Is this an actual disk, or is it just a partition of a disk?

I saw an offer for a dedi with 100GB ISCSI Disk, but I didn't even know you could get 100GB drives (usually 80/120). The fact it's so cheap also made me wonder if it was a single partition of say a 2TB drive or something

Edit: nevermind, should have searched first. found my answer

Comments

  • It's basically a partition (more accurate term would be a LUN). If the provider is reputable and intelligent enough to do iSCSI properly (and if they're doing iSCSI they need to be intelligent), it should perform roughly equivalent to a local disk, though not QUITE as well.

    Thanked by 1hostnoob
  • @Magiobiwan said:
    It's basically a partition (more accurate term would be a LUN).

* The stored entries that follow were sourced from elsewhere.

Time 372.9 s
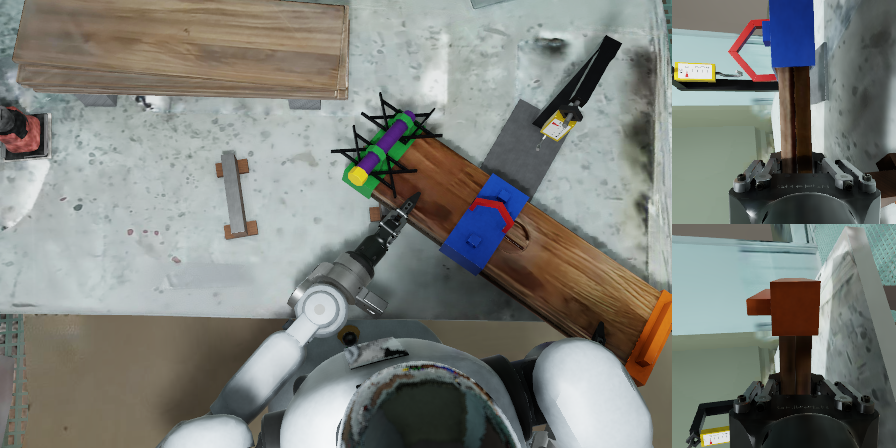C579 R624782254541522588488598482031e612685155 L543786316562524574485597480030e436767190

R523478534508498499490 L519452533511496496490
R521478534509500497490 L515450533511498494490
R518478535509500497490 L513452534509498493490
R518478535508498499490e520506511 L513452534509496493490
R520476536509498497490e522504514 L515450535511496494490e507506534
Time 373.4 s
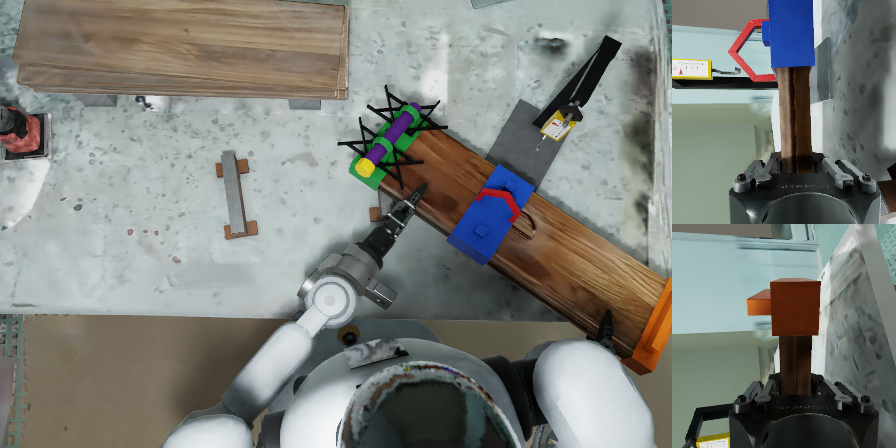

If the provider is reputable and intelligent enough to do iSCSI properly (and if they're doing iSCSI they need to be intelligent), it should perform roughly equivalent to a local disk, though not QUITE as well.

    Thanks for the reply

  • It's a virtual disk on a SAN. Not a physical disk attached to the machine, but a virtual disk attached over the network,

  • MaouniqueMaounique Host Rep, Veteran

    I simply love the iSCSI protocol and I use it to mount disks on my computers which are hosted elsewhere over the internet. It behaves like a local disk, but, of course the actual speeds are limited by your internet connection, for example at home i do some 20 MB/s to the datacenter where I host my servers upload and about 3 times more download even though my connection is supposed to be symmetric, it isnt :(
    Even so, it has enough iops as it is hosted on raid 10 so I can use it much like an IDE drive of an older generation which does about the same speeds in "dd test" but this one has higher iops by far.

  • @Maounique said:
    I simply love the iSCSI protocol and I use it to mount disks on my computers which are hosted elsewhere over the internet. It behaves like a local disk, but, of course the actual speeds are limited by your internet connection, for example at home i do some 20 MB/s to the datacenter where I host my servers upload and about 3 times more download even though my connection is supposed to be symmetric, it isnt :(
    Even so, it has enough iops as it is hosted on raid 10 so I can use it much like an IDE drive of an older generation which does about the same speeds in "dd test" but this one has higher iops by far.

    I hope you have your data backed up. That's a horrible idea to run iSCSI over the internet. Let's hope you don't disconnect while updating any important data such as partition information or a file.

    Thanked by 1Magiobiwan
  • MaouniqueMaounique Host Rep, Veteran
    edited February 2014

    The data is further layered in containers, those are written at once and read many. Disconnections happen when I lose power anyway with real disks which can also fail physically. It is not more dangerous, besides, this is why journaled file systems have been invented.
    EDIT: As for the backups... Those are the backups in case my house burns or something.